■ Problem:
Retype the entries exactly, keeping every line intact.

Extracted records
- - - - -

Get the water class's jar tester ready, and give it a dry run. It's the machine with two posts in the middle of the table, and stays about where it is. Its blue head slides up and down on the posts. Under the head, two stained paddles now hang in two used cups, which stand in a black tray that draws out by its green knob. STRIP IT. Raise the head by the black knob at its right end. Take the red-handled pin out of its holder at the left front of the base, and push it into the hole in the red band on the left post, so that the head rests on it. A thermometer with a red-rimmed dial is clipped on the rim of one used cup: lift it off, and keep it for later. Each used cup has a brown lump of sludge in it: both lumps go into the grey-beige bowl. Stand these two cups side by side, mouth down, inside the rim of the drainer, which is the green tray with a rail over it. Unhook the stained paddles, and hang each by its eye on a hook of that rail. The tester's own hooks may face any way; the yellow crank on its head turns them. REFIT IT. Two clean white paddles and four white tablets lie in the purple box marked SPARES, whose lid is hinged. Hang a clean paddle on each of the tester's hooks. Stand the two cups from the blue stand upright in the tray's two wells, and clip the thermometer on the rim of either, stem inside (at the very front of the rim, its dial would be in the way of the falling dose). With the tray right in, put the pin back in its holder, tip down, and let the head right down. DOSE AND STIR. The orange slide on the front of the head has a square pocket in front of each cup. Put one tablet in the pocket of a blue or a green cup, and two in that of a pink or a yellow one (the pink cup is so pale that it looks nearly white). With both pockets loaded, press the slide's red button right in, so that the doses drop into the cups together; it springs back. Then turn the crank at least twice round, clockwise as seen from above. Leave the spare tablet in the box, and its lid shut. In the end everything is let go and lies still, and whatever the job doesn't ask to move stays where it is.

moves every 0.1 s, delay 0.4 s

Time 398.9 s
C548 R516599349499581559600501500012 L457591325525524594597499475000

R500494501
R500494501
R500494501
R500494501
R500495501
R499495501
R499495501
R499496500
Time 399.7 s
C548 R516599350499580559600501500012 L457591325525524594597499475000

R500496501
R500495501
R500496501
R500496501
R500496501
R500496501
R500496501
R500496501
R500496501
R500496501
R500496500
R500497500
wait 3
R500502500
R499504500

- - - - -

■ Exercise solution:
Get the water class's jar tester ready, and give it a dry run. It's the machine with two posts in the middle of the table, and stays about where it is. Its blue head slides up and down on the posts. Under the head, two stained paddles now hang in two used cups, which stand in a black tray that draws out by its green knob. STRIP IT. Raise the head by the black knob at its right end. Take the red-handled pin out of its holder at the left front of the base, and push it into the hole in the red band on the left post, so that the head rests on it. A thermometer with a red-rimmed dial is clipped on the rim of one used cup: lift it off, and keep it for later. Each used cup has a brown lump of sludge in it: both lumps go into the grey-beige bowl. Stand these two cups side by side, mouth down, inside the rim of the drainer, which is the green tray with a rail over it. Unhook the stained paddles, and hang each by its eye on a hook of that rail. The tester's own hooks may face any way; the yellow crank on its head turns them. REFIT IT. Two clean white paddles and four white tablets lie in the purple box marked SPARES, whose lid is hinged. Hang a clean paddle on each of the tester's hooks. Stand the two cups from the blue stand upright in the tray's two wells, and clip the thermometer on the rim of either, stem inside (at the very front of the rim, its dial would be in the way of the falling dose). With the tray right in, put the pin back in its holder, tip down, and let the head right down. DOSE AND STIR. The orange slide on the front of the head has a square pocket in front of each cup. Put one tablet in the pocket of a blue or a green cup, and two in that of a pink or a yellow one (the pink cup is so pale that it looks nearly white). With both pockets loaded, press the slide's red button right in, so that the doses drop into the cups together; it springs back. Then turn the crank at least twice round, clockwise as seen from above. Leave the spare tablet in the box, and its lid shut. In the end everything is let go and lies still, and whatever the job doesn't ask to move stays where it is.

moves every 0.1 s, delay 0.4 s

Time 398.9 s
C548 R516599349499581559600501500012 L457591325525524594597499475000

R500494501
R500494501
R500494501
R500494501
R500495501
R499495501
R499495501
R499496500
Time 399.7 s
C548 R516599350499580559600501500012 L457591325525524594597499475000

R500496501
R500495501
R500496501
R500496501
R500496501
R500496501
R500496501
R500496501
R500496501
R500496501
R500496500
R500497500
wait 3
R500502500
R499504500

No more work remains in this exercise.